Published in final edited form as: Gastroenterology. 2017 Sep 11;154(1):140–153.e17. doi: 10.1053/j.gastro.2017.09.002

Figure 1. IDO1 deletion reduces gastric hypertrophy, metaplastic lesions and parietal cell loss.

Figure 1

A) Left Panel, RT-qPCR of IDO1 mRNA expression (relative to GAPDH) in human gastric metaplasia samples relative to normal stomach. Right Panel, IDO1 mRNA expression levels by RNASeq in gastric tumor versus normal stomach tissue obtained from TCGA. Each dot represents tissue from one patient. B) RT-qPCR analysis of IDO1 mRNA in 2 months and 6 months H. felis-infected WT stomachs versus uninfected, and 6 months H. felis-infected Ido1−/− stomachs versus uninfected. C) Stomach weight normalized to total body weight in WT versus Ido1−/− mice +/− 6-month H. felis infection. D) Representative images showing the gross morphological appearance of WT versus Ido1−/− mouse stomachs +/− H. felis. E) Scatterplot showing the percentage area of metaplastic gastric mucosa in WT versus Ido1−/− mice +/− 6-month H. felis.
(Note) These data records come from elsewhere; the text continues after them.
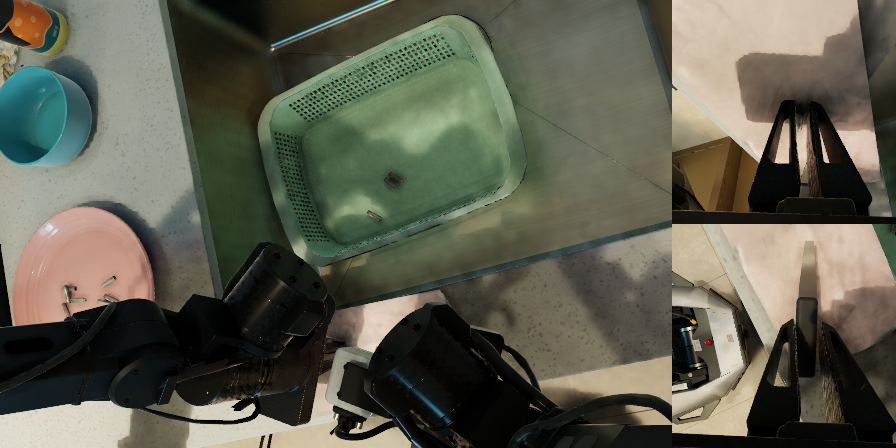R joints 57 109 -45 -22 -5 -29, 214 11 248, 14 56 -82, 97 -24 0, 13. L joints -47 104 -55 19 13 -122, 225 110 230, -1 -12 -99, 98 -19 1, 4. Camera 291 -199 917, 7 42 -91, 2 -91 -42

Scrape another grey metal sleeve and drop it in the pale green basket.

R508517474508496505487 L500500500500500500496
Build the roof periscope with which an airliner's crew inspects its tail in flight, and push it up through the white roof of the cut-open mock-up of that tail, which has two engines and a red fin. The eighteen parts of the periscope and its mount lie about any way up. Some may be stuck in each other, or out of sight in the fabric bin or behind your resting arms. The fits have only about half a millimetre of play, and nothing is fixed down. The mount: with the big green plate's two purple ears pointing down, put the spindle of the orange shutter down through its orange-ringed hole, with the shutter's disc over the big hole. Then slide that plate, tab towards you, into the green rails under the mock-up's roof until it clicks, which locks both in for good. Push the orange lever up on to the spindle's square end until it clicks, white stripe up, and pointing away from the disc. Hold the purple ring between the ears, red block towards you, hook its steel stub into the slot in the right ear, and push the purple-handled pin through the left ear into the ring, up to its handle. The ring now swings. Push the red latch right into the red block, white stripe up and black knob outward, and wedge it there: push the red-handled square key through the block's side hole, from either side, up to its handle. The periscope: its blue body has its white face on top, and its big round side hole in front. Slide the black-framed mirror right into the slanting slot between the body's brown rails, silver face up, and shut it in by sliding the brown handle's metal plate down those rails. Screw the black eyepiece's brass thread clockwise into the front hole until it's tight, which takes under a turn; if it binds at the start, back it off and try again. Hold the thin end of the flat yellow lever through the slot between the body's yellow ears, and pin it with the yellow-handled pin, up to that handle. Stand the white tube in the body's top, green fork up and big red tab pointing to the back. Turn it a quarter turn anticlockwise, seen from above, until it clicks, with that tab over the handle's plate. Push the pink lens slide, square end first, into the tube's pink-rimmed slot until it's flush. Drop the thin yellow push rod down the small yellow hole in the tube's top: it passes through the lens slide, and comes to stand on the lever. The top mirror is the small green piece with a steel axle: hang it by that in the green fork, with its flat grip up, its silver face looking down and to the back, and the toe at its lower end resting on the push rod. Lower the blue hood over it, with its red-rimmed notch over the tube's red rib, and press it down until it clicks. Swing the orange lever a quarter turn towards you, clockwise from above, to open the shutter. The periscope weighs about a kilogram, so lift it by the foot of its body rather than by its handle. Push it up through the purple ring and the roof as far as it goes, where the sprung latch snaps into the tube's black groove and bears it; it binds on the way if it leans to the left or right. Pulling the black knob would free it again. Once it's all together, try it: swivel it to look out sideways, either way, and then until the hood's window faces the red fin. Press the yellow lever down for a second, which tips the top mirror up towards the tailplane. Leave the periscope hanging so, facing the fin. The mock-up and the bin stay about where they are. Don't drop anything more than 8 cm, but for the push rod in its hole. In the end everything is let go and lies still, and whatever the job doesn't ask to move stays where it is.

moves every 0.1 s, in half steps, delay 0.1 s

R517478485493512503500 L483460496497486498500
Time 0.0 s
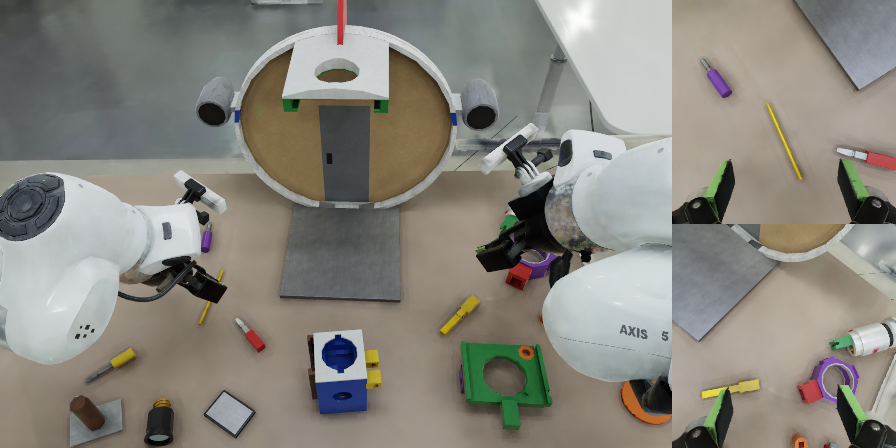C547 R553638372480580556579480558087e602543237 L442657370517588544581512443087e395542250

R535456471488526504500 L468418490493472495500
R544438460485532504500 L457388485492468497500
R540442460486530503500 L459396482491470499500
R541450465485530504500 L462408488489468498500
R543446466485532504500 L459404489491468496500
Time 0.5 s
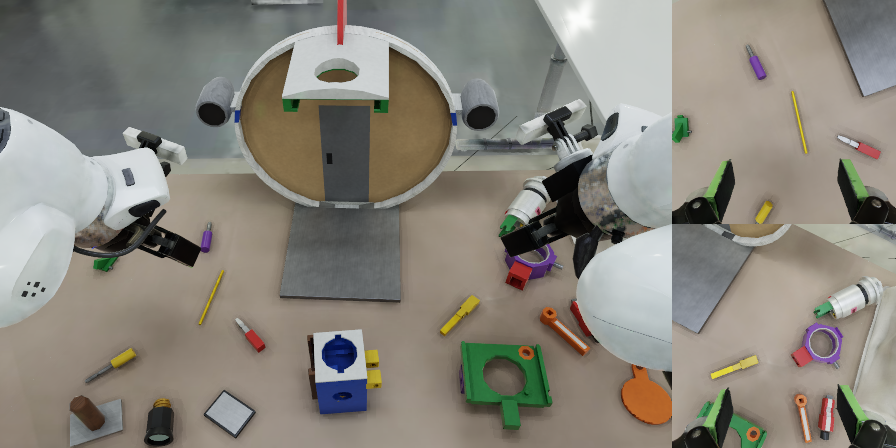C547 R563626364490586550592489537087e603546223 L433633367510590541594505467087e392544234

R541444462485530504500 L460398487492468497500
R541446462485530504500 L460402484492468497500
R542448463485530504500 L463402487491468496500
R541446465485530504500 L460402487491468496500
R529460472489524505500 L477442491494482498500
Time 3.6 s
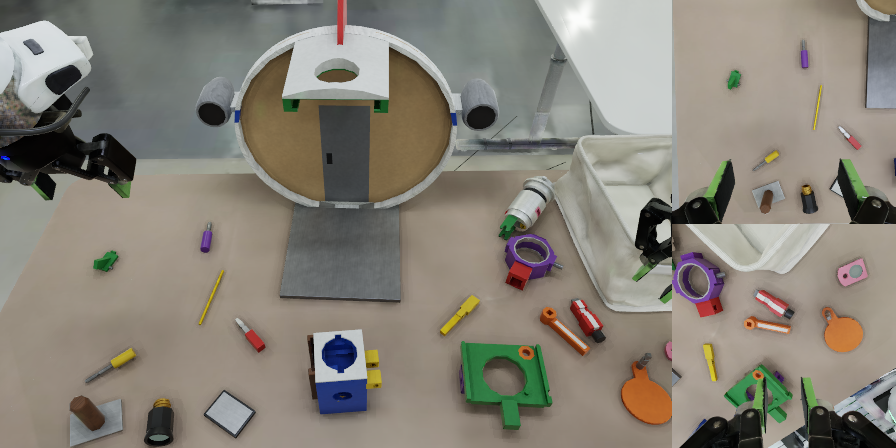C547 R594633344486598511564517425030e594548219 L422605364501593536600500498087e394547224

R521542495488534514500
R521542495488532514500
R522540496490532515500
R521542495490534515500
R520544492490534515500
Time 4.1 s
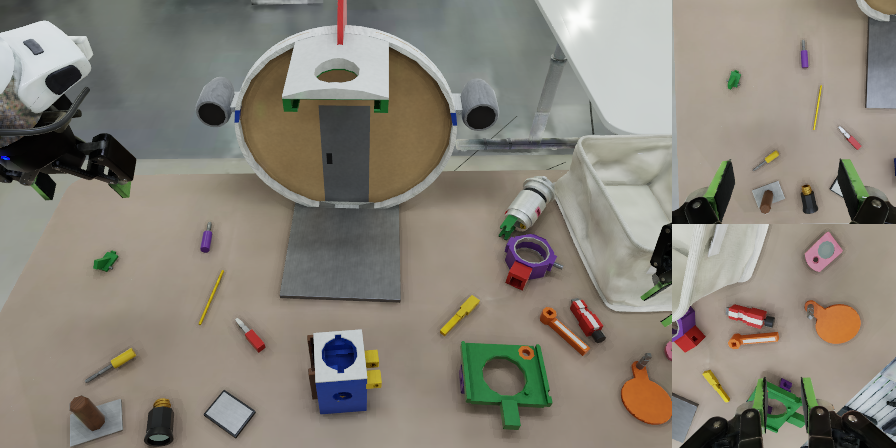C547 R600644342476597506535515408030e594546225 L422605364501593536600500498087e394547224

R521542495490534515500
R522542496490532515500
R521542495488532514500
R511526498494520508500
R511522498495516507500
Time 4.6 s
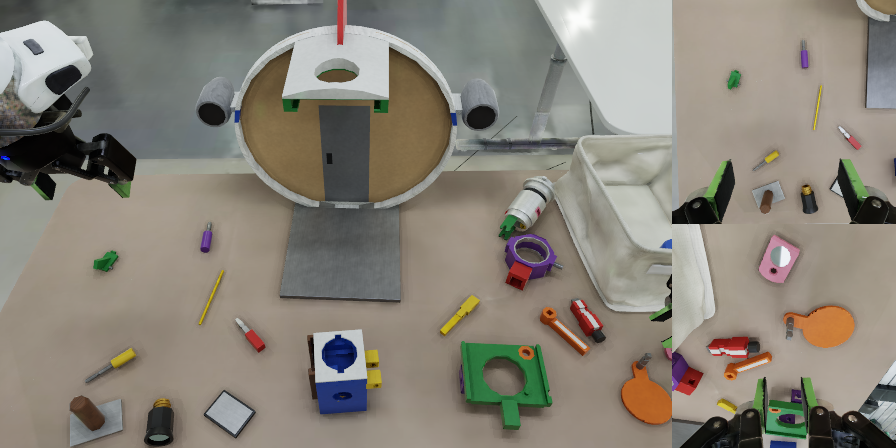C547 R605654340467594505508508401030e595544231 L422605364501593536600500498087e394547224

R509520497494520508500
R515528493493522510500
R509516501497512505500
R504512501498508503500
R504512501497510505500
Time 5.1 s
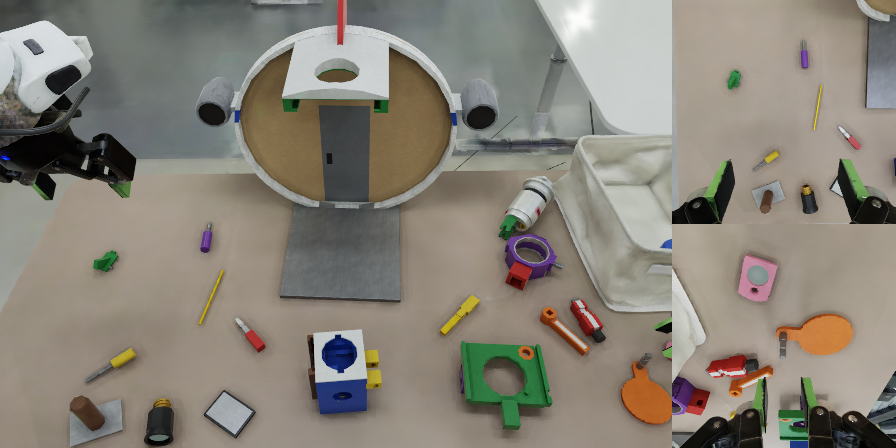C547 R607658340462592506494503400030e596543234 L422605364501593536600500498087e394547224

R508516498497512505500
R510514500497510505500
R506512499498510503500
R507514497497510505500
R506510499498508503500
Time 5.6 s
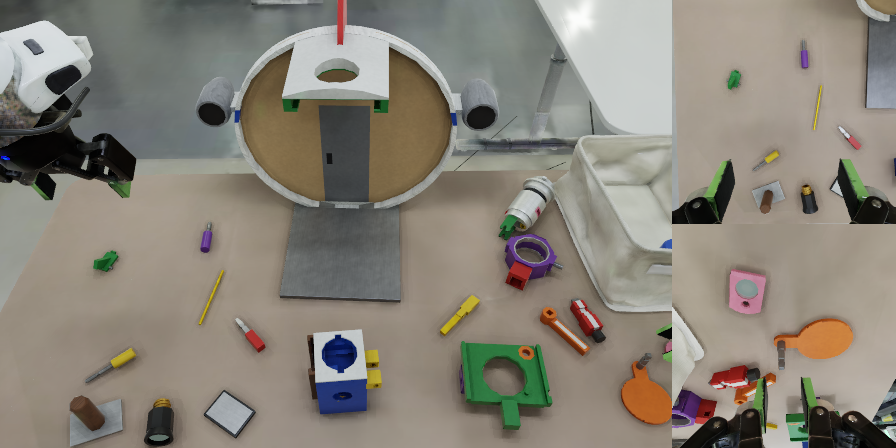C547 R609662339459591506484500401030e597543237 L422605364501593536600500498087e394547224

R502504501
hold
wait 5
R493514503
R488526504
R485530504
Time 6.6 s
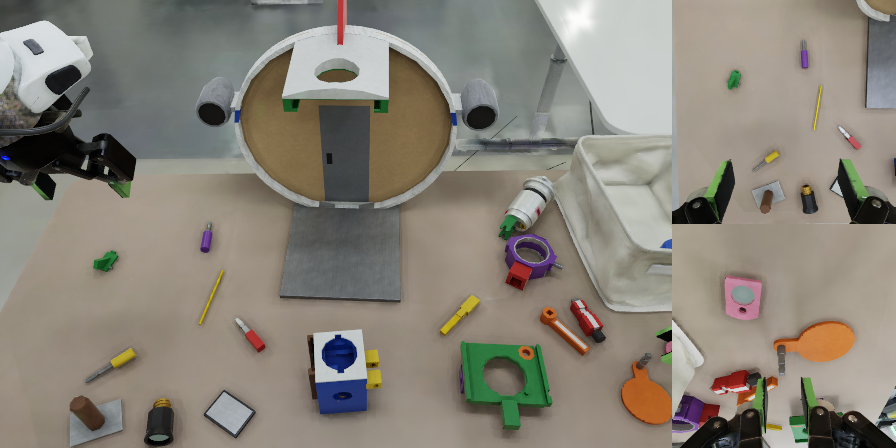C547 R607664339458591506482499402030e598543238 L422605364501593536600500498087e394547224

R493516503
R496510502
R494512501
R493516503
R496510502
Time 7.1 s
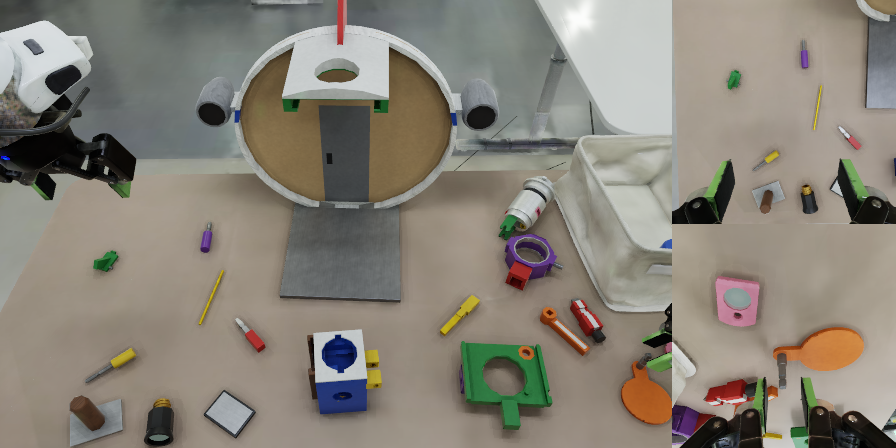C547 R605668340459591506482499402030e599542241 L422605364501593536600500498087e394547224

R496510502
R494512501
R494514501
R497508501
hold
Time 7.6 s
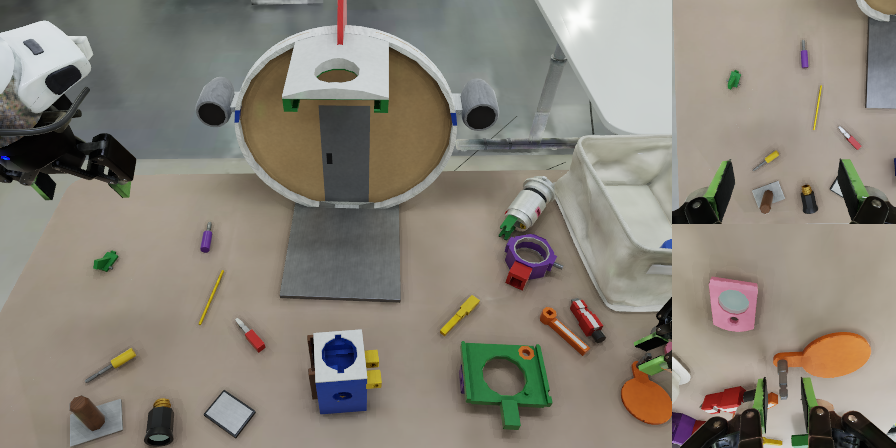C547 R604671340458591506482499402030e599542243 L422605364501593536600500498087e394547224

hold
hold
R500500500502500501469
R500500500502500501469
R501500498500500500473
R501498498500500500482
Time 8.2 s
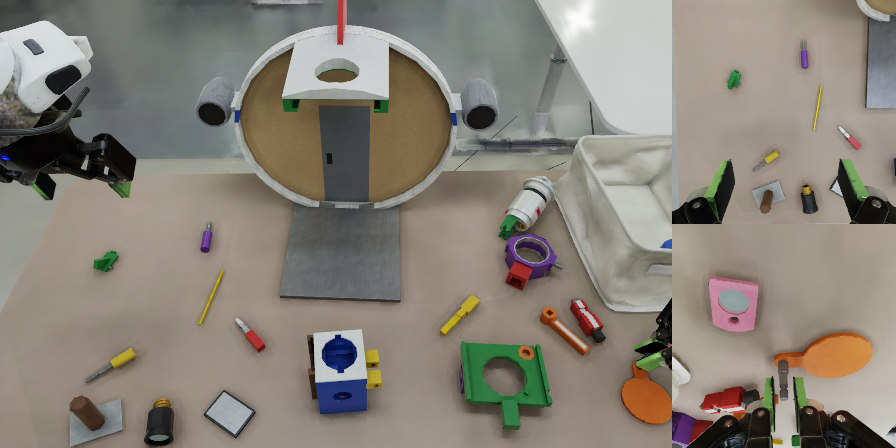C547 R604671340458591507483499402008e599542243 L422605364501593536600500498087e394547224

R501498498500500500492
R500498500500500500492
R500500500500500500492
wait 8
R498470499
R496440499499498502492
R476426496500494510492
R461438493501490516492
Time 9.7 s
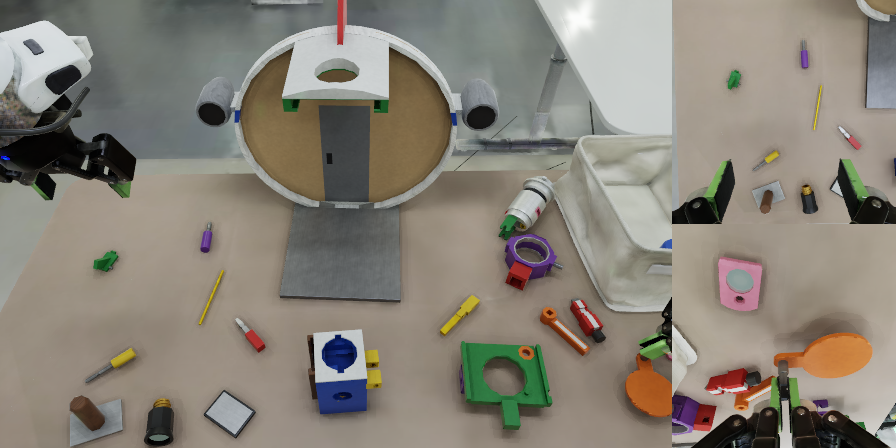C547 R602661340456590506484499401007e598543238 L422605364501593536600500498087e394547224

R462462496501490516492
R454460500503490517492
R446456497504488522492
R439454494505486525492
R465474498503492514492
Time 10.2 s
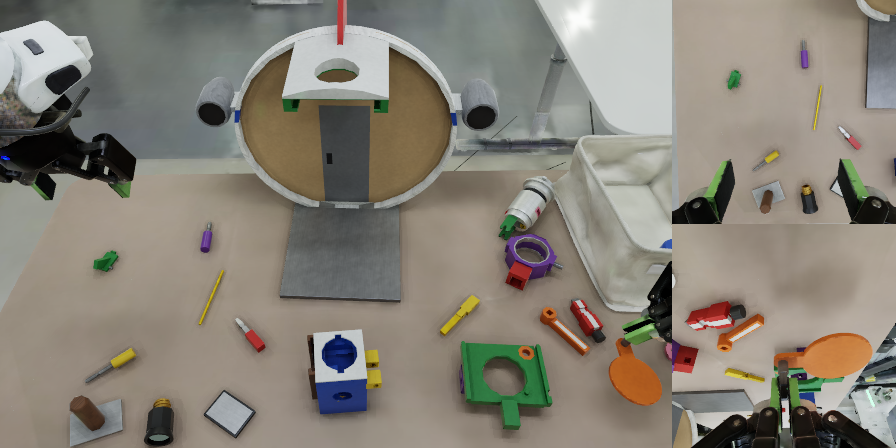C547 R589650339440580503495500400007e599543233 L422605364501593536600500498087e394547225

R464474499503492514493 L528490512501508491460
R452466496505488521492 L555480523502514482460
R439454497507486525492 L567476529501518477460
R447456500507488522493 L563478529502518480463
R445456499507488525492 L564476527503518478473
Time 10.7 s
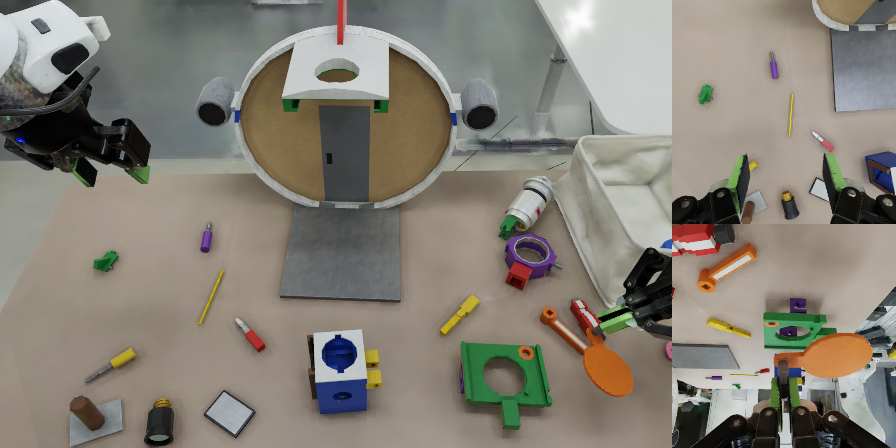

Metaplasia was assessed and quantified using trefoil factor 2 (TFF-2) and intrinsic factor (IF) as shown in Suppl. Fig. 3A. F) Scatterplot showing the number of parietal cells per 1,000 μm2 of glandular tissue in WT versus Ido1−/− mice +/− 6-month H. felis. Parietal cells were quantified using Fiji (ImageJ) and the fluorescent staining described in Suppl. Fig. 3B. N = 5 mice per uninfected group, 18 mice in the infected WT group, and 17 mice in the infected Ido1−/− group. Error bars represent the means and standard error of the means. Data were compared using one-way analysis of variance (ANOVA) with Dunnet’s (parametric) or Dunn’s (non-parametric) for multiple comparison tests (Prism), and unpaired t-test (parametric) or Mann-Whitney test (non-parametric) for single comparisons (Prism). Each data point represents one mouse. * P < 0.05. ** P < 0.01. **** P < 0.0001. N.S. = not significant.